I begin to question the benefits of serializing and deserializing the BVH of a MeshCollisionShape. I don't recall ever measuring the performance benefit of this feature. Perhaps it's only beneficial for certain meshes (I'm imagining very large ones), in which case serializing BVH should be optional in Minie (as it is in Bullet).

If it's beneficial, then the current approach (re-generating BVH during load if the platforms don't match) seems optimal for applications that run on one platform only.

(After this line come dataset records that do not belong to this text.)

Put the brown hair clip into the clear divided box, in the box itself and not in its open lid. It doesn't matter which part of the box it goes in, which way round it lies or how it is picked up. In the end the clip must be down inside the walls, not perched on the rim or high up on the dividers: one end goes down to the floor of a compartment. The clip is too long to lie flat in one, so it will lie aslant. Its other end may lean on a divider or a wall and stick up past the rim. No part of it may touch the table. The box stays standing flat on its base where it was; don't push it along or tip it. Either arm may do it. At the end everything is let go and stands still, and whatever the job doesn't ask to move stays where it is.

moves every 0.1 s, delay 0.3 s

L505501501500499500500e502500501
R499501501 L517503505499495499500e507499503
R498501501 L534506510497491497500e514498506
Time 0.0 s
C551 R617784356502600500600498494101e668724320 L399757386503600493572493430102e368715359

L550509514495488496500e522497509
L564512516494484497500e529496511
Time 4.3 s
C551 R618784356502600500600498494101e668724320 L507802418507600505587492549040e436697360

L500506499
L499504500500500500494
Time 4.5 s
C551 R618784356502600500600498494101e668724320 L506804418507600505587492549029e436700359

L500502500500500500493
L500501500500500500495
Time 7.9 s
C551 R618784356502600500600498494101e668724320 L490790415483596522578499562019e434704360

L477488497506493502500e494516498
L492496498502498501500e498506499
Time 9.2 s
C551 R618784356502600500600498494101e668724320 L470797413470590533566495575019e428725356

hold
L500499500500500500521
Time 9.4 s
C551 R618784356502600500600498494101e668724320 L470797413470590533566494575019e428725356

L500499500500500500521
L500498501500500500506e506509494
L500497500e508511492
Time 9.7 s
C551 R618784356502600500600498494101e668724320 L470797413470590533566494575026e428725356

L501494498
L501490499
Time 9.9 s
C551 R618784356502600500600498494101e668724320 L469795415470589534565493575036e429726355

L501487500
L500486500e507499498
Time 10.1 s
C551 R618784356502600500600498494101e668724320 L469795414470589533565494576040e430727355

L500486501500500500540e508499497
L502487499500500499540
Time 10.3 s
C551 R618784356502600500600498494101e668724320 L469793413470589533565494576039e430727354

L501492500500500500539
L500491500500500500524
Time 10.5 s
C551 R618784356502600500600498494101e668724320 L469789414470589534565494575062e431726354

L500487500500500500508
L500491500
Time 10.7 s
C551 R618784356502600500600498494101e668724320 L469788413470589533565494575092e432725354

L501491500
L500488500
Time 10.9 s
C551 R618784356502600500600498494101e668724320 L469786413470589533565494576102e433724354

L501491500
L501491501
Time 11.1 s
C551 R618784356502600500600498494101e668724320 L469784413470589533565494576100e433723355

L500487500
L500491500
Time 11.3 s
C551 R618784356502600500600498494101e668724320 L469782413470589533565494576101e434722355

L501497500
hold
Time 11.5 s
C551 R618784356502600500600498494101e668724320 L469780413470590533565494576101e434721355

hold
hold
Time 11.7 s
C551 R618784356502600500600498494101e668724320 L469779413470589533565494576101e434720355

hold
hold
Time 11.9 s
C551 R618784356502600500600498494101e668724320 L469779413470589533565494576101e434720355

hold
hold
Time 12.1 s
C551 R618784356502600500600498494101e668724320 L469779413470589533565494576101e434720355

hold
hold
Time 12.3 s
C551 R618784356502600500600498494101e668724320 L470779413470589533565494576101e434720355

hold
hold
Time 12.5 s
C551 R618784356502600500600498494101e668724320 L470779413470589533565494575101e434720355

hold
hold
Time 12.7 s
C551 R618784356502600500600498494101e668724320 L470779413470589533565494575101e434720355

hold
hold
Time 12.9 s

For apps that benefit from BVH serialization and run on multiple platforms, I see several approaches:

  1. Serialize Bullet DNA for every BVH. This would insure against future changes to the native structs, though further changes seem unlikely at this point. The cost would be about 14KB added to each serialized MeshCollisionShape.
  2. Construct a smaller DNA (sufficient for de-serializing BVH only) and serialize that instead.
  3. Write new BVH serialization code in C++ that is both portable and efficient.
  4. Add accessors and constructors to BoundingValueHierarchy so it can be serialized and deserialized using JME's system, the way other Minie classes are. I worry this approach might prove inefficient. I recently added 12 accessors for debugging and testing purposes. I estimate 12 more accessors and one more constructor would be needed for this approach.
stephengold commented 6 months ago

I made BVH serialization optional at 720c1ec9726cbdb42ede6bd507f58ea429c5c65f. BVH serialization remains platform-specific for now, but I'll leave this issue open.